The health insurance debate suffers from the same kind of distortion that plagues the birth control argument. Liberals say they are fighting discrimination in health insurance, specifically the practice of charging women more on average than men for policies with equivalent coverage.

Consider this claim: the president and others allege that there is an industry-wide conspiracy of prejudice against women, that insurers band together to cripple women’s independence with the burden of health insurance costs.

Nonsense. Insurers charge women more because they seek far more health care than men, and because of acute biological differences that make the life of a woman a more costly medical proposition.

This issue has become so touchy that politicians are not allowed to address the elephant present at every discrimination debate: women can become pregnant. Pregnancy itself carries significant medical costs, but can cause complications like high blood pressure, certain kinds of diabetes and a variety of infections. These are health risks unique to women. Insurers understand this. They’ve seen these things play out over decades, and have structured their coverage accordingly. It is not discriminatory to acknowledge that men and women receive medical treatment differently.

Even if Democrats succeed in ending what they determine to be discrimination in health insurance, insurance companies will not simply take a loss on the extra care they provide to women. If it becomes illegal to charge a woman more for an equivalent male policy, insurers will just spread the costs of covering women across all their policies. Every policy will become more expensive.
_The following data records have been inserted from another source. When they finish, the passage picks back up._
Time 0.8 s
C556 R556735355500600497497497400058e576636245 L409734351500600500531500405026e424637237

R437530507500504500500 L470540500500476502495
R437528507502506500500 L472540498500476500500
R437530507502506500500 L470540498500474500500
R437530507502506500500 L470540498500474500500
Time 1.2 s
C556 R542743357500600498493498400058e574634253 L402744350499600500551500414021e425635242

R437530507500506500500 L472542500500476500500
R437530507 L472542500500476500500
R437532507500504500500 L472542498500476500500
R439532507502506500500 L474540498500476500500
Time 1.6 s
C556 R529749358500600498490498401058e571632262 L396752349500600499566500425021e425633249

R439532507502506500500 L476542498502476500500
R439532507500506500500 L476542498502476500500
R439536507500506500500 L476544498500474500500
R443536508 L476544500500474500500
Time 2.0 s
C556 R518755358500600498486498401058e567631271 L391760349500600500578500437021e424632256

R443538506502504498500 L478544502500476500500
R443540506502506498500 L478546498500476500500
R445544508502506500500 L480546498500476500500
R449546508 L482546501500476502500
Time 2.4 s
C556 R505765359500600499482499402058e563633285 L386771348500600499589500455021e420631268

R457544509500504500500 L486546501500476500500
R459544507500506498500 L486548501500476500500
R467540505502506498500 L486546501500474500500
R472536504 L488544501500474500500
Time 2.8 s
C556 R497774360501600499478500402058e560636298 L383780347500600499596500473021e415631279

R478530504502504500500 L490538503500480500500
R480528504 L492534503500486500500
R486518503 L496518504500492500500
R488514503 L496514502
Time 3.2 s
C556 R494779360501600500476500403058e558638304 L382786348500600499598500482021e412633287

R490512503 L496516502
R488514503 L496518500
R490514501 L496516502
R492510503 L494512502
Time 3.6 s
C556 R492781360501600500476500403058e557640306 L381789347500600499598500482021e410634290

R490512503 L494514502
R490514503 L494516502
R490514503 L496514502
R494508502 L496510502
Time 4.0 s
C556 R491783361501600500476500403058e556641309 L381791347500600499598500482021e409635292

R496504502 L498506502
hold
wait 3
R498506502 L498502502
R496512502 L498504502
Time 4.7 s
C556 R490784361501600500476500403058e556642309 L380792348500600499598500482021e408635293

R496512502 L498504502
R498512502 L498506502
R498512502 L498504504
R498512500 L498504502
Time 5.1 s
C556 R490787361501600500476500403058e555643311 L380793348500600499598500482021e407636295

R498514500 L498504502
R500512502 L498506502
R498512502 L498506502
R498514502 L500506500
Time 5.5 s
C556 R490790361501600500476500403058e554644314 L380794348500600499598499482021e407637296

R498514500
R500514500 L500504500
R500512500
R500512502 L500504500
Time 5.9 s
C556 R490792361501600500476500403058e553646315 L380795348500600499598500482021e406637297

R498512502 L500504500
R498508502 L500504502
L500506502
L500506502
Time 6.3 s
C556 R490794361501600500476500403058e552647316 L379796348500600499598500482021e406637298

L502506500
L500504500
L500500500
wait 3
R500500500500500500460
Here we find a redistributive effect similar to what happens when birth control becomes a right. Everyone –and it will be everyone, as not buying health insurance is also illegal –will be forced to take on the costs of women’s health care.

In response to this, liberals often refuse to distinguish between opposition to something, and opposition to the government’s administration of something. Just because one opposes a policy that forces Americans to pay for the health insurance of others does not mean one thinks they deserve to die of untreated illnesses. It means, very simply, that one would like to decide for oneself how to acquire and pay for his or her healthcare.

Contemporary women’s issues should remind the American people that things in politics are not always as they seem. We cannot assume that anyone purporting to be battling discrimination is a hero, nor that any policy named as supporting

The women’s rights movement is just. We must not forget that politicians are trying to maintain power. The justice they offer–the charity they seem to possess–are often crude political devices, and nothing more.